Management Commentary

  • “We are reducing our full-year guidance ranges for sales and adjusted EBITDA to reflect the expected impact of various temporary reductions in customer production volume... Importantly, even with [Q4] challenges, we still expect to deliver significantly higher adjusted EBITDA and positive free cash flow for the full year.” — Jeff Edwards, CEO .
  • “Net cash provided by operating activities was approximately $39M... resulting in net free cash flow of approximately $27M... We ended the third quarter with a cash balance of approximately $148M... total liquidity of approximately $314M.” — Jon Banas, CFO .
  • “During the third quarter of 2025, we received $96M in net new business awards... 83% were related to battery electric or hybrid platforms.” — Jeff Edwards, CEO .

Q&A Highlights

  • Customer production disruptions: Management expects significant Q4 impact due to an aluminum supply chain issue at the largest customer, with plans to make up lost production in early 2026; F-150 cited as highest-content vehicle .
  • Free cash flow cadence: CFO targets >$30M FCF in Q4 to offset ~$55M December coupon; working capital unwind (AR and inventory seasonality) expected to be a tailwind .
  • Leverage trajectory: Still targeting ~2x net leverage by end-2027, helped by margin expansion and normalized volumes; potential refinancing could lower interest costs depending on credit market conditions .
  • New business linearity: Margin and growth trajectory viewed as fairly linear through 2030, with faster ramp for certain Chinese OEM contracts; continued net new wins required and expected .
  • Third-quarter impact quantification: Q3 short-term disruptions modest relative to the ~$25M Q4 impact; Q3 EBITDA could have been a “couple of million higher” absent disruptions .

Estimates Context

  • The quarter missed consensus across revenue, EPS, and EBITDA. Revenue of $695.5M vs $705.2M; adjusted EPS $(0.24) vs $0.22; adjusted EBITDA $53.3M vs $60.5M. Management cited unfavorable volume/mix and customer price adjustments, higher SGA&E (equity-based comp accruals), and ongoing inflation as offsets to efficiency/FX tailwinds .*
  • Given the guidance cut and Q4 production impacts, Street models likely move down for FY25, particularly on EBITDA and revenue; focus should shift to FY26 recovery ramp and margins as lost production is made up and new higher-contribution programs launch .
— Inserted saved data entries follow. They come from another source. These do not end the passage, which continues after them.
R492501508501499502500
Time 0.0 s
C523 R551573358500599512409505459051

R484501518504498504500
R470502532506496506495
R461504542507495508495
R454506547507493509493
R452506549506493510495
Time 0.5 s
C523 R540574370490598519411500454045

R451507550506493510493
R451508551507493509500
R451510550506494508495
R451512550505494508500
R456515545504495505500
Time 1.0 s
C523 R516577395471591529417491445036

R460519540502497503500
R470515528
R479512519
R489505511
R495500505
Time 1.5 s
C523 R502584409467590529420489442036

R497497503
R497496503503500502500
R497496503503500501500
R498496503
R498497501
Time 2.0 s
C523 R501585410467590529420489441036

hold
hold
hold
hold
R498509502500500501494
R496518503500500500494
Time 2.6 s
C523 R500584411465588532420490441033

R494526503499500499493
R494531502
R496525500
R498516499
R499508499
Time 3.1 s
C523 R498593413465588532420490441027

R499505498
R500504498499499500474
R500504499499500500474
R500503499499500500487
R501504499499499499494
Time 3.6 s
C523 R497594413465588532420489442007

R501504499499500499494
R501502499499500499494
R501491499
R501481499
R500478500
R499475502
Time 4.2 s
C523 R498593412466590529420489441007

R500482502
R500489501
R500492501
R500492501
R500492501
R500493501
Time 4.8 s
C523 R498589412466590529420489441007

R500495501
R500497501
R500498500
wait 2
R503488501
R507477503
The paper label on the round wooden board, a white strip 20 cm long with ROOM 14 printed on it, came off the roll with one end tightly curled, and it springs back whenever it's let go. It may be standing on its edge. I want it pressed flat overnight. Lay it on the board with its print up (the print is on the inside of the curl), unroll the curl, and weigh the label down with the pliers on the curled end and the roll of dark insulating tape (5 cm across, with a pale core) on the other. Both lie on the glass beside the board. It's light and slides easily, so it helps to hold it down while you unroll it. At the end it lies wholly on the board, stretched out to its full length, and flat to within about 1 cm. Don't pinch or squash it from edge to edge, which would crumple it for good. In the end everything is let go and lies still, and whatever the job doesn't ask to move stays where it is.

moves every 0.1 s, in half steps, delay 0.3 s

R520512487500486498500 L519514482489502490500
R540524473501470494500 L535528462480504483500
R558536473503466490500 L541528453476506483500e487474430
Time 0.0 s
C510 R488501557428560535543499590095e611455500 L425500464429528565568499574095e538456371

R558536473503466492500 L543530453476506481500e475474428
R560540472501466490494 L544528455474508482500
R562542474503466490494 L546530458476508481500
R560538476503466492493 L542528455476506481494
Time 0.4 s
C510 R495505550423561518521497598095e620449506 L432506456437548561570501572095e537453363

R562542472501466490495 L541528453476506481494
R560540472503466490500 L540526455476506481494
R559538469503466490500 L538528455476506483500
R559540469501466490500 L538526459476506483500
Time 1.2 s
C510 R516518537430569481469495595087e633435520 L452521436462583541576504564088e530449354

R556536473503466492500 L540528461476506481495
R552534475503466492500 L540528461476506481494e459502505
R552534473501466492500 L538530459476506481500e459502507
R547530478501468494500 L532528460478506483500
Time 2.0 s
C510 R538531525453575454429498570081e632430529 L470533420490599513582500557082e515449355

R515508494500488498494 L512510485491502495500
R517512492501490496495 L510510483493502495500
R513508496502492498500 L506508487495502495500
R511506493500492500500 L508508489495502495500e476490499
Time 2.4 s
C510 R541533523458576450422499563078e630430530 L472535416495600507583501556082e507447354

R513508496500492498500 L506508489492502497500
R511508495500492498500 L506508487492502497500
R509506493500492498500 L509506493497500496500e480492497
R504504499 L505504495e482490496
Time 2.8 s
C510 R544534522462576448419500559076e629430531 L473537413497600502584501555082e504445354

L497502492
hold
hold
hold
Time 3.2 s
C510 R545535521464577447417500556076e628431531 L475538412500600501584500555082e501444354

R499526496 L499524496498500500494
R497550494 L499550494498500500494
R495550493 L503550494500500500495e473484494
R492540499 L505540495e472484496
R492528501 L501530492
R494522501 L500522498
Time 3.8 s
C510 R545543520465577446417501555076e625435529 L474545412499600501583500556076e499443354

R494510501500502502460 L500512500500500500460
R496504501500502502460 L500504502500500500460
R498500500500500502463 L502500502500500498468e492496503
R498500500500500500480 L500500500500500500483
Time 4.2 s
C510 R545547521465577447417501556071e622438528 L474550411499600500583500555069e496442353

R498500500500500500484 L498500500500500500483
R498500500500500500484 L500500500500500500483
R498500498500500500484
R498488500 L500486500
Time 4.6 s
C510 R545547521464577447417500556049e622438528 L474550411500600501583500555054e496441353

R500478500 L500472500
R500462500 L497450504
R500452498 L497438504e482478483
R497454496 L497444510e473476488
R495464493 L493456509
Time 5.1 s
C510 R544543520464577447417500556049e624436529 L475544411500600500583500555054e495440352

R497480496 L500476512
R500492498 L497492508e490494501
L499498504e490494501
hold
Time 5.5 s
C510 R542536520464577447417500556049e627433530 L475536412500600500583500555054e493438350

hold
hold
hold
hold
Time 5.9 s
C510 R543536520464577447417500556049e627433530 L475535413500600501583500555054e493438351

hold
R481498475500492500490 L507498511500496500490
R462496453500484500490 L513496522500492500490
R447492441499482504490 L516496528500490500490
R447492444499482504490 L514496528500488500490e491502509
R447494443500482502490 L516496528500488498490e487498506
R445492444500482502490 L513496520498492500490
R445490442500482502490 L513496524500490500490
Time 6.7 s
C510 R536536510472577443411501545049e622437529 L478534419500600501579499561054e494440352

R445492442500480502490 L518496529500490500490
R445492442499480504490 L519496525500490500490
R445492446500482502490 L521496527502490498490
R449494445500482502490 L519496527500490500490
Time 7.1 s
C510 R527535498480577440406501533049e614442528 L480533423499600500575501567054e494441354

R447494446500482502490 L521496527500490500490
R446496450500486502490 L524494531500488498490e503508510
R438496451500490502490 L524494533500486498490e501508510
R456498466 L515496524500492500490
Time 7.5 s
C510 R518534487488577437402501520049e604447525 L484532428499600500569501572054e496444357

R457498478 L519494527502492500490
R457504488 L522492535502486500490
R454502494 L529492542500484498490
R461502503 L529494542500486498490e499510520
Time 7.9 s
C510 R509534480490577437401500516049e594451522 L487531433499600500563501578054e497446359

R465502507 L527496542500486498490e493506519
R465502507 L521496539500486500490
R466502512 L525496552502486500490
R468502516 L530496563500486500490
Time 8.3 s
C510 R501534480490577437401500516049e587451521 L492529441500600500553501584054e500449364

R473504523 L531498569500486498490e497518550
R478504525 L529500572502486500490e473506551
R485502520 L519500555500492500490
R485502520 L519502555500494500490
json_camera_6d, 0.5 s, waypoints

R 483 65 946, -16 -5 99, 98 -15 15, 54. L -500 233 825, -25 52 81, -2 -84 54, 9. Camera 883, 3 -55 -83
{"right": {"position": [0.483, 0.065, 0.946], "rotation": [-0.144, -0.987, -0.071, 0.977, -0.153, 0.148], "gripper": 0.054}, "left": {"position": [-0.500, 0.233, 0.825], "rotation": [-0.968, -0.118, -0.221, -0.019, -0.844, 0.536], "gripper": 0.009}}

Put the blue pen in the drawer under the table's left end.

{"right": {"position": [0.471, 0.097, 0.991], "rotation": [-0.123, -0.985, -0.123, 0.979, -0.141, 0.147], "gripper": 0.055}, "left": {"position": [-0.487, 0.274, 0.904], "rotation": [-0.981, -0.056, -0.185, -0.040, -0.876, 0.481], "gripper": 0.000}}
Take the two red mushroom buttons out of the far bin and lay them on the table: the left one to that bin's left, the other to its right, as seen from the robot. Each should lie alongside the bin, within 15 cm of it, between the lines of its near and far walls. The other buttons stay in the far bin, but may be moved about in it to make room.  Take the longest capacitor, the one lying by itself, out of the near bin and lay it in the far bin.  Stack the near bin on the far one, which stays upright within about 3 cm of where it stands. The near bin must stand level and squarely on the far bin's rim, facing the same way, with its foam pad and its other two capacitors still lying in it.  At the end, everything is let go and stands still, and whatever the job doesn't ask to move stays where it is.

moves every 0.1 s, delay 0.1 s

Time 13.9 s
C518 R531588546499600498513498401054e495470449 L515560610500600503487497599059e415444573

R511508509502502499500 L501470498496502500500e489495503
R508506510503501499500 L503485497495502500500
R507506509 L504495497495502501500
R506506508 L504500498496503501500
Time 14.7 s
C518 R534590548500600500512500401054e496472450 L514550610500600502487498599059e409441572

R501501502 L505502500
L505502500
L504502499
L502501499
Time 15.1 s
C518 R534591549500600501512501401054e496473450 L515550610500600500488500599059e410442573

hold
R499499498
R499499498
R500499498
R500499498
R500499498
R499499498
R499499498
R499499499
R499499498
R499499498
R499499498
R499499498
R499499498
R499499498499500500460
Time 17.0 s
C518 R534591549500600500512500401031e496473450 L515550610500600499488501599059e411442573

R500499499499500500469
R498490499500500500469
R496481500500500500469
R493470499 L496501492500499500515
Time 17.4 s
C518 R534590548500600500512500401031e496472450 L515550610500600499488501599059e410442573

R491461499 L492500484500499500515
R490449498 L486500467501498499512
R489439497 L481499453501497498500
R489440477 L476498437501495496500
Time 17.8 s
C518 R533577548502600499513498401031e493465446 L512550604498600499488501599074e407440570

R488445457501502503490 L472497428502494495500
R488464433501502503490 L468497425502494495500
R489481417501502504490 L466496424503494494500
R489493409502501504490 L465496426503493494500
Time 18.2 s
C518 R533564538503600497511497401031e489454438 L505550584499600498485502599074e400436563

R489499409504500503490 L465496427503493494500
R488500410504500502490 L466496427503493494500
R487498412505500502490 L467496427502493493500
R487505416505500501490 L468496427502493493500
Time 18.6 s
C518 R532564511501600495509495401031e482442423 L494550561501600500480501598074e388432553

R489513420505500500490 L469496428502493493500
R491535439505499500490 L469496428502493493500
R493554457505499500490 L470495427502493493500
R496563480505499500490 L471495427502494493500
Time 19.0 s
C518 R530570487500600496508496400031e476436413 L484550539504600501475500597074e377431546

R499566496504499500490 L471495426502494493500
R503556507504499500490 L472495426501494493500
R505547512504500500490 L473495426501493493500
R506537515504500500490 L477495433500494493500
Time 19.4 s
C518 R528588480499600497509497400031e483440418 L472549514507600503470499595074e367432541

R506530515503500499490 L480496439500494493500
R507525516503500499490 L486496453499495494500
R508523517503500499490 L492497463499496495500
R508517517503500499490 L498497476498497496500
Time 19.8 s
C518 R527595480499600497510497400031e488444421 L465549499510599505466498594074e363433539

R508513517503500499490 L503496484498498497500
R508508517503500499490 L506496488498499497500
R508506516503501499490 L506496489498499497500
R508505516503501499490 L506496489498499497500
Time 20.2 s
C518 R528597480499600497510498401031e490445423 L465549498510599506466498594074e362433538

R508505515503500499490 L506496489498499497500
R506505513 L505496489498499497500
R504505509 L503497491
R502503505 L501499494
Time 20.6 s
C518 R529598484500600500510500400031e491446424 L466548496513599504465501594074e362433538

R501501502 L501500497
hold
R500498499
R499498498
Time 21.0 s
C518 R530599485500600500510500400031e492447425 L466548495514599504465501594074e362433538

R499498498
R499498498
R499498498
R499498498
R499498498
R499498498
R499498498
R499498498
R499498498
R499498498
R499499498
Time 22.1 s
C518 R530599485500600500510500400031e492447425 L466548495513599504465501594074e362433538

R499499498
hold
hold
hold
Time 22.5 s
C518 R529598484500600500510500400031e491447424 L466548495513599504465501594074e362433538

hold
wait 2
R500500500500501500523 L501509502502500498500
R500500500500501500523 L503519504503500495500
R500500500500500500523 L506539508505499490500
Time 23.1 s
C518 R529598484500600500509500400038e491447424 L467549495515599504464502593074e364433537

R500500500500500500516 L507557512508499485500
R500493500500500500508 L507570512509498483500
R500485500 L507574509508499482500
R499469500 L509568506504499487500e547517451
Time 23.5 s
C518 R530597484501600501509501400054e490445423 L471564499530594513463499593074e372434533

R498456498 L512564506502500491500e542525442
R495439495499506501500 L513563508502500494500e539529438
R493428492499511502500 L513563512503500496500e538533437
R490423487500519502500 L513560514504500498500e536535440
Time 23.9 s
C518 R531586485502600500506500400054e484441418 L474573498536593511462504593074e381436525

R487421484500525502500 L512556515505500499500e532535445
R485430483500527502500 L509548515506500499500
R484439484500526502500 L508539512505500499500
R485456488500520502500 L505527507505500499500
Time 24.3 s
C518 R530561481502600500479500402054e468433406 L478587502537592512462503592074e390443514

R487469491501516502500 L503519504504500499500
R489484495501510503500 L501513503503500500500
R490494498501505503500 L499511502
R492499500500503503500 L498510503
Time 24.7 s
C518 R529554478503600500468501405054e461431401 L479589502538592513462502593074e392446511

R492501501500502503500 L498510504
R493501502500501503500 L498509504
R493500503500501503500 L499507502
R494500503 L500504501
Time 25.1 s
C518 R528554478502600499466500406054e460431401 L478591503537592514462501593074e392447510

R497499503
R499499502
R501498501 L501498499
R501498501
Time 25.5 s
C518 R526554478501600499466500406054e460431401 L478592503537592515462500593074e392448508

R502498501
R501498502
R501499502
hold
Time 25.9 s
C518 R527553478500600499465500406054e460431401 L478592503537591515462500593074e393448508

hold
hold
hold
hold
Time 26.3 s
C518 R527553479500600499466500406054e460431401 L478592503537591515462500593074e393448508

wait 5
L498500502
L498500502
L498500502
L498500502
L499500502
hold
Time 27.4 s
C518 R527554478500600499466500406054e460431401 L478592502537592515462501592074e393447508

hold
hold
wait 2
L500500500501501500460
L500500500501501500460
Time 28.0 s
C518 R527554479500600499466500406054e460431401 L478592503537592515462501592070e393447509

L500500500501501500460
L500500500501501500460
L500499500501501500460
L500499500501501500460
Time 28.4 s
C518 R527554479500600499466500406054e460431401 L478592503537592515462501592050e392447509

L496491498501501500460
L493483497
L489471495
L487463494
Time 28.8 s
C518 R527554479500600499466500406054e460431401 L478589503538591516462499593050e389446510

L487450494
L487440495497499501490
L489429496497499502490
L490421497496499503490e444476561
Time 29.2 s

Values retrieved from S&P Global.*

Key Takeaways for Investors

  • Near-term headwind: Expect a weak Q4 from temporary customer production cuts (aluminum supply chain) with ~$25M lost profit embedded; look for signals of production makeup in 1H 2026 .
  • Structural margin story intact: Efficiency gains and higher-contribution launches continue to lift margins; Q3 EBITDA margin 7.7% and gross margin +140 bps YoY despite modest revenue growth .
  • Cash discipline and liquidity: Positive Q3 FCF ($27.4M) and liquidity ($313.5M) provide cushion to navigate disruptions and fund launches; watch Q4 working capital unwind vs coupon .
  • Guidance reset: FY25 sales and adjusted EBITDA ranges lowered; monitor downside/upsides tied to LVP assumptions and tariff impacts that appear largely recoverable with customers .
  • Hybrid/EV content tailwind: High mix of hybrid/BEV awards (83%) supports multi-year content-per-vehicle growth and margin expansion; eCoFlow and vertical integration in fluid handling could add upside .
  • Capital structure optionality: Management evaluating refinancing “in the next several months”; improving operations and potential rating trajectory could reduce cash interest burden over time .
  • Trading implications: Expect volatility around Q4 results/guidance cadence; medium-term thesis hinges on 2026 recovery of lost production, continued margin expansion, and execution on booked business and refinancing .

Sources: Q3 2025 8‑K and press release, earnings call transcript, Q2/Q1 releases and calls as cited above.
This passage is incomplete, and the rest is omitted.